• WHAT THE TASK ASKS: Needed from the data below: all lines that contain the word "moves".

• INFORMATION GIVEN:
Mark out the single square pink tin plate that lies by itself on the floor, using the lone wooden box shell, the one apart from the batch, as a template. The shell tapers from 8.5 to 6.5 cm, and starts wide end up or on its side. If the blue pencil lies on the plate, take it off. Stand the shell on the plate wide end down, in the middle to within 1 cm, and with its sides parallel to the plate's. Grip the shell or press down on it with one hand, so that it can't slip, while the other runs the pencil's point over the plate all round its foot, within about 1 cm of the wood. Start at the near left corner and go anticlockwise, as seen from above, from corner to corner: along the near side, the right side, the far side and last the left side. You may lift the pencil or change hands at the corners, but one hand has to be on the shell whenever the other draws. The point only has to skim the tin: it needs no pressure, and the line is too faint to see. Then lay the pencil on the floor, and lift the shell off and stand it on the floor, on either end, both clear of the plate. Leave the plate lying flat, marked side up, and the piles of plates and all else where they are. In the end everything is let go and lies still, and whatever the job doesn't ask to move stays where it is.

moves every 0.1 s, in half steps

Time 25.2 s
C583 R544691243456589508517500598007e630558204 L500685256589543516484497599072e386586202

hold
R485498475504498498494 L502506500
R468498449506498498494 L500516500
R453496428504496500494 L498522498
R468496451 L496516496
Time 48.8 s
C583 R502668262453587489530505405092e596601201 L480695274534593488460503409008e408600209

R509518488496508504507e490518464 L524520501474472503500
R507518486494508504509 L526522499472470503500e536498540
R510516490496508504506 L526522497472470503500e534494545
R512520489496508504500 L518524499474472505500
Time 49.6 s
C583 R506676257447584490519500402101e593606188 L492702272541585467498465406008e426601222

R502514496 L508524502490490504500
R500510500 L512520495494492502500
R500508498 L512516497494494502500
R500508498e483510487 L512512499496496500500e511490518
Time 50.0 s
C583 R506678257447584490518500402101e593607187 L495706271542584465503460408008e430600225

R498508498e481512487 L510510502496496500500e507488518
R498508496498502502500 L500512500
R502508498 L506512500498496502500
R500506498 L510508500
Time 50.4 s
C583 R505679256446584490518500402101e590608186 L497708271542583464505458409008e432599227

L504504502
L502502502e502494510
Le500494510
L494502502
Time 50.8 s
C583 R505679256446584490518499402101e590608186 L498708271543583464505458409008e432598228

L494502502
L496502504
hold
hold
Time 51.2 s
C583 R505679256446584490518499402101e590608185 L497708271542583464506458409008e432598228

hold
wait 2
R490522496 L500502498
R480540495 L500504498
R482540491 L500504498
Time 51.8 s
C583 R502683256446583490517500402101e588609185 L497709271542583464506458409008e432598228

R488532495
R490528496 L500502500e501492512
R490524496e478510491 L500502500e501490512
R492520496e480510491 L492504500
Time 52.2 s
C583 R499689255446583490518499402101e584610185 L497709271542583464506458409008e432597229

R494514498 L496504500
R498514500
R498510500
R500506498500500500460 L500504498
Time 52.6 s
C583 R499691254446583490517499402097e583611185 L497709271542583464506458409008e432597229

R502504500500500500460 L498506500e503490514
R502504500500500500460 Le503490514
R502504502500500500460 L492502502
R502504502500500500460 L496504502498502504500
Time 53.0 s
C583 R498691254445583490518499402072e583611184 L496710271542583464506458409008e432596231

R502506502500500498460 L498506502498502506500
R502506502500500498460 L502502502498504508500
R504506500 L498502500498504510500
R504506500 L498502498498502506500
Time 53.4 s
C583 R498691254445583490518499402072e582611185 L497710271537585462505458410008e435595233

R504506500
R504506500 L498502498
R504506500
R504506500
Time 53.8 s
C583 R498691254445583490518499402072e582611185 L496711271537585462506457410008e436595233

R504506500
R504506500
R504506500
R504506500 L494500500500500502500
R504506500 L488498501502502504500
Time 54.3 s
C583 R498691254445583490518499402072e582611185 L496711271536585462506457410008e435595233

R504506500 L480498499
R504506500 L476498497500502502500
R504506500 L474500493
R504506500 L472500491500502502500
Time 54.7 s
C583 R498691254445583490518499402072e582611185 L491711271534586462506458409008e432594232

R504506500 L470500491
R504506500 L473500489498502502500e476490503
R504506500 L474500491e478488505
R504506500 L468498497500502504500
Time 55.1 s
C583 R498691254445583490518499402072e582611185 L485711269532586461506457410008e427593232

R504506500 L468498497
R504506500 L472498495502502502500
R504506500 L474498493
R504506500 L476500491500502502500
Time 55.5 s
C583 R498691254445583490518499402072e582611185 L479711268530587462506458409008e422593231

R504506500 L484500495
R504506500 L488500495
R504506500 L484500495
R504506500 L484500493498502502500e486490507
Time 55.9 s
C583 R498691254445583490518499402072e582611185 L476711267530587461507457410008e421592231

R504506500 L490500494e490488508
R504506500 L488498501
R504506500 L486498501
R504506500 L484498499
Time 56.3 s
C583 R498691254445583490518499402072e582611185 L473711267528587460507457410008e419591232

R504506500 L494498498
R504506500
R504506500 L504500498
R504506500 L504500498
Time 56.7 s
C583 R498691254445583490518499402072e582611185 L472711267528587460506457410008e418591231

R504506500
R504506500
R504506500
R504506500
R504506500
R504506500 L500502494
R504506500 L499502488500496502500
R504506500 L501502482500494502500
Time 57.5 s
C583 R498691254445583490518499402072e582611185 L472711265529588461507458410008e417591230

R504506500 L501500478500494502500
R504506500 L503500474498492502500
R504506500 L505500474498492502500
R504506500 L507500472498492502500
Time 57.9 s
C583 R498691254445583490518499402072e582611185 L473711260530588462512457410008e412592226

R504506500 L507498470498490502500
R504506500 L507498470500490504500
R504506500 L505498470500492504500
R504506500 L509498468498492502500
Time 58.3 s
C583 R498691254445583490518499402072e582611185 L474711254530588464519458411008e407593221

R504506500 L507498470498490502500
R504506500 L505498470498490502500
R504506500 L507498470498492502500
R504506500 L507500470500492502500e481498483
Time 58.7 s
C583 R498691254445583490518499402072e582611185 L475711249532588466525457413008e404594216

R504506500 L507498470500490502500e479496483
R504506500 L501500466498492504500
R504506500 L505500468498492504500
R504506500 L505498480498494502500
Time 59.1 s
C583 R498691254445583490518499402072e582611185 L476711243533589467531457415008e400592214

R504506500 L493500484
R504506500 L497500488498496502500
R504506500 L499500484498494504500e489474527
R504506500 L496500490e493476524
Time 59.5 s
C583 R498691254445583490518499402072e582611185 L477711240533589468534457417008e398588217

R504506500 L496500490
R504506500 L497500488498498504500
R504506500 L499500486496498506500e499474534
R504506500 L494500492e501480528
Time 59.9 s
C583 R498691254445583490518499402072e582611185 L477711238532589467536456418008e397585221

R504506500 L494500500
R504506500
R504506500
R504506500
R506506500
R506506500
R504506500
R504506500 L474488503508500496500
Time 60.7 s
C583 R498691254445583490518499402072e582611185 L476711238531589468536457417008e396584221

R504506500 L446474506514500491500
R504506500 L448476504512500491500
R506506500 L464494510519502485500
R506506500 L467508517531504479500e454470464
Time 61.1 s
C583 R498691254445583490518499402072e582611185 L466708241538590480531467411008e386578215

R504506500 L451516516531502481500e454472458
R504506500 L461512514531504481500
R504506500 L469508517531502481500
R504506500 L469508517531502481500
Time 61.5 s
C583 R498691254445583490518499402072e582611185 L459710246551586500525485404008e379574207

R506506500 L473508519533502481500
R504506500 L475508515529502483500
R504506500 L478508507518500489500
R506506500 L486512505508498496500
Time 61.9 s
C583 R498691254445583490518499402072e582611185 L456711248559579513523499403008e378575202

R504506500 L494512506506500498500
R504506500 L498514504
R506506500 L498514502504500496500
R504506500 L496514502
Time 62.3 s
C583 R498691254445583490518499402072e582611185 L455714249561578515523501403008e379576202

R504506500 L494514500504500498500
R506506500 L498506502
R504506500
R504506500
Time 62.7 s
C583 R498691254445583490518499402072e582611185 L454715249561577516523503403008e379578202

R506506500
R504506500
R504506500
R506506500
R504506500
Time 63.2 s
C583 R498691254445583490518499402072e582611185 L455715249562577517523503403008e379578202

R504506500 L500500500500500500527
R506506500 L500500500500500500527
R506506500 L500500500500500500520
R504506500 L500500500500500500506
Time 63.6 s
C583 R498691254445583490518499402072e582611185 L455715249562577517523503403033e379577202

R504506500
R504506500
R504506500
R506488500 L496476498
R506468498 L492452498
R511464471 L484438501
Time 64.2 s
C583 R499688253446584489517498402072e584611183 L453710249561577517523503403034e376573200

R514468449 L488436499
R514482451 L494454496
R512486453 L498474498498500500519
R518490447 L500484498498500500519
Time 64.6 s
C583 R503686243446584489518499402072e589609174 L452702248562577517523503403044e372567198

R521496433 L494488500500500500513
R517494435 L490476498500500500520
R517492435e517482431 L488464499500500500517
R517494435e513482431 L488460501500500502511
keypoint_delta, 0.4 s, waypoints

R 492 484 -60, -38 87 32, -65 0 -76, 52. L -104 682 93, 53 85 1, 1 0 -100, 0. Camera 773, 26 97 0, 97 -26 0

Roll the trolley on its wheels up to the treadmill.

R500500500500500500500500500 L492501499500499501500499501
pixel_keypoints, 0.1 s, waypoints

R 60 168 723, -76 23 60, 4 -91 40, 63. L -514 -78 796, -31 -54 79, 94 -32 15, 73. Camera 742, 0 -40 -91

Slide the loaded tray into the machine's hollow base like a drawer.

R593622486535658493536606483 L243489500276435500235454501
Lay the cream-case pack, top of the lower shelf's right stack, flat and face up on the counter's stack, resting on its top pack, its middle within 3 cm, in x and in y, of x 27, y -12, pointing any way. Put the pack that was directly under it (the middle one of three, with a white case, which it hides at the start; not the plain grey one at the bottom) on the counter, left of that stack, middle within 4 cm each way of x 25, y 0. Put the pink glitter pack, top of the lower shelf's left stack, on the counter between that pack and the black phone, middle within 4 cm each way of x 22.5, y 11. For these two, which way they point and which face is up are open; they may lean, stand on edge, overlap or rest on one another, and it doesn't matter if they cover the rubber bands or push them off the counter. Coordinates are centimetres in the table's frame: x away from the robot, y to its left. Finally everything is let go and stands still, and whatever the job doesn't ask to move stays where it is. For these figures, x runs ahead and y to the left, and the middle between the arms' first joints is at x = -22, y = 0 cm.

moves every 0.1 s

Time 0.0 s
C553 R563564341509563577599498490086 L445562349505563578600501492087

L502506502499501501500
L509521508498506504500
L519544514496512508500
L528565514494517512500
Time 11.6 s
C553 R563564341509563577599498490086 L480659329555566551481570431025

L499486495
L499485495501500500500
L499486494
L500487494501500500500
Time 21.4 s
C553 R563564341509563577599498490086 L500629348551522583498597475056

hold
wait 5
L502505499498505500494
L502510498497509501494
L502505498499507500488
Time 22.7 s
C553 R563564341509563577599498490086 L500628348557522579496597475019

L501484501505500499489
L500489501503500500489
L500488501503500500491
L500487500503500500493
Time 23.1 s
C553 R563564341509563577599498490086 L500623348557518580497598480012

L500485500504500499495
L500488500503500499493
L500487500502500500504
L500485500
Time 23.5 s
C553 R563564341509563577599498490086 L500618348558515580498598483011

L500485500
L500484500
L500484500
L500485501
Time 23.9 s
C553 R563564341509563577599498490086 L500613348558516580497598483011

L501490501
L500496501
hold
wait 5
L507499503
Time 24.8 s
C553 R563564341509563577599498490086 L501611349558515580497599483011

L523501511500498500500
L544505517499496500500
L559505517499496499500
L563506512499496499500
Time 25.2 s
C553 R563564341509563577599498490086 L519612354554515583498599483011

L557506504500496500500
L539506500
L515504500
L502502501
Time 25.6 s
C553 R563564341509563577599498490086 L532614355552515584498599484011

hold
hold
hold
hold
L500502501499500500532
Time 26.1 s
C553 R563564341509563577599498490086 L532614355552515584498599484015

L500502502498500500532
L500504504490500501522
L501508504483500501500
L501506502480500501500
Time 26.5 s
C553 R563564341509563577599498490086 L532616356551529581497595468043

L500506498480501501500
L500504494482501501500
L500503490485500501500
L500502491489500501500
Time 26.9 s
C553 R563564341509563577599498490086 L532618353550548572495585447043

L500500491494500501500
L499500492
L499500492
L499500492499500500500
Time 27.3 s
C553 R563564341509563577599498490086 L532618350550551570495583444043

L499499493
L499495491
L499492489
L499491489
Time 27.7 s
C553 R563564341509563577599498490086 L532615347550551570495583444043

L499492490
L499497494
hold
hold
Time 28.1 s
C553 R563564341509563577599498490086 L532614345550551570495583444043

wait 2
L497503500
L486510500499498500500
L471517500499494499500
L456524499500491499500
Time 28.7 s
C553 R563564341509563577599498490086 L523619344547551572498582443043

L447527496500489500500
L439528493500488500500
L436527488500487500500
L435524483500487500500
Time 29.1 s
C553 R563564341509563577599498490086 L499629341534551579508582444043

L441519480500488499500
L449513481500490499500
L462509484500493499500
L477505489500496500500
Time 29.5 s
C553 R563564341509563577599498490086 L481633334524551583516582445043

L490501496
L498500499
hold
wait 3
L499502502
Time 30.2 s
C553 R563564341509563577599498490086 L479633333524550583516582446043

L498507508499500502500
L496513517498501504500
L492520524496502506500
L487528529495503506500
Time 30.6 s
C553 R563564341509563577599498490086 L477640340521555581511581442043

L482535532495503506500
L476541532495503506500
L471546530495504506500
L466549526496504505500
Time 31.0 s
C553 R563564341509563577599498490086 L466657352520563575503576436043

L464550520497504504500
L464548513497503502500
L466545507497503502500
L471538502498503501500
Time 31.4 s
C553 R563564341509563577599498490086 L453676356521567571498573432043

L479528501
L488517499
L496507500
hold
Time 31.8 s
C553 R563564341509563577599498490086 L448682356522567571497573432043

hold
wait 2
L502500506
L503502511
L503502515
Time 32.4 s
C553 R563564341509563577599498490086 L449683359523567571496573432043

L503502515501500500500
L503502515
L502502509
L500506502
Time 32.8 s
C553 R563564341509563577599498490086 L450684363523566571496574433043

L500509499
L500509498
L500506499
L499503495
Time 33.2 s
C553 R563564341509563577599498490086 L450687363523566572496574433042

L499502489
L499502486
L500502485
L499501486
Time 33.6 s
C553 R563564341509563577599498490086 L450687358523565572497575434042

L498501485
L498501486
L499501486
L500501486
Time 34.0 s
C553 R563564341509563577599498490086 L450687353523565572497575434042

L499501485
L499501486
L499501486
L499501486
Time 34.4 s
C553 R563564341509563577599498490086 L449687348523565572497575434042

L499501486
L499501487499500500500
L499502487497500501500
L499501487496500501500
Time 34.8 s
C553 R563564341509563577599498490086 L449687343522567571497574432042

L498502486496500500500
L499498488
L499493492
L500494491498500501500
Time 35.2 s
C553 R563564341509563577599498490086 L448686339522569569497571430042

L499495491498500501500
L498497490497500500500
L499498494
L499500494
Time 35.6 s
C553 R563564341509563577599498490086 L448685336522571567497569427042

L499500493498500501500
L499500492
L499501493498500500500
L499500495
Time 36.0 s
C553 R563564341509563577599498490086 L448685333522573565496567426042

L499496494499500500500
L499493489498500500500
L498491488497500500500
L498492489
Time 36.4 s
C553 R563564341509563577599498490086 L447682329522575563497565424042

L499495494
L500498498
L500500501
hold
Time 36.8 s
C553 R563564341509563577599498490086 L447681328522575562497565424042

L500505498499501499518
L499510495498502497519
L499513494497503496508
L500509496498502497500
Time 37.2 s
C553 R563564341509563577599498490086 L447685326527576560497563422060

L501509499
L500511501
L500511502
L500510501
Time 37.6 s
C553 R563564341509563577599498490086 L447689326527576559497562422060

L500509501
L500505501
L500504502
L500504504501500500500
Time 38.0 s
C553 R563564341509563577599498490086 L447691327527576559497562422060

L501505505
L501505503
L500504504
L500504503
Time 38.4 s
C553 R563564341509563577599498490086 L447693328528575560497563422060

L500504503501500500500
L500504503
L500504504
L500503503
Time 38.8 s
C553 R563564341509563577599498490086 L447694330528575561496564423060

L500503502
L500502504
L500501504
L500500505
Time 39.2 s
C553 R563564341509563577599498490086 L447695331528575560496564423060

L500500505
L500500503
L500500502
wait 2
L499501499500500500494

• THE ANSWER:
moves every 0.1 s, in half steps
moves every 0.1 s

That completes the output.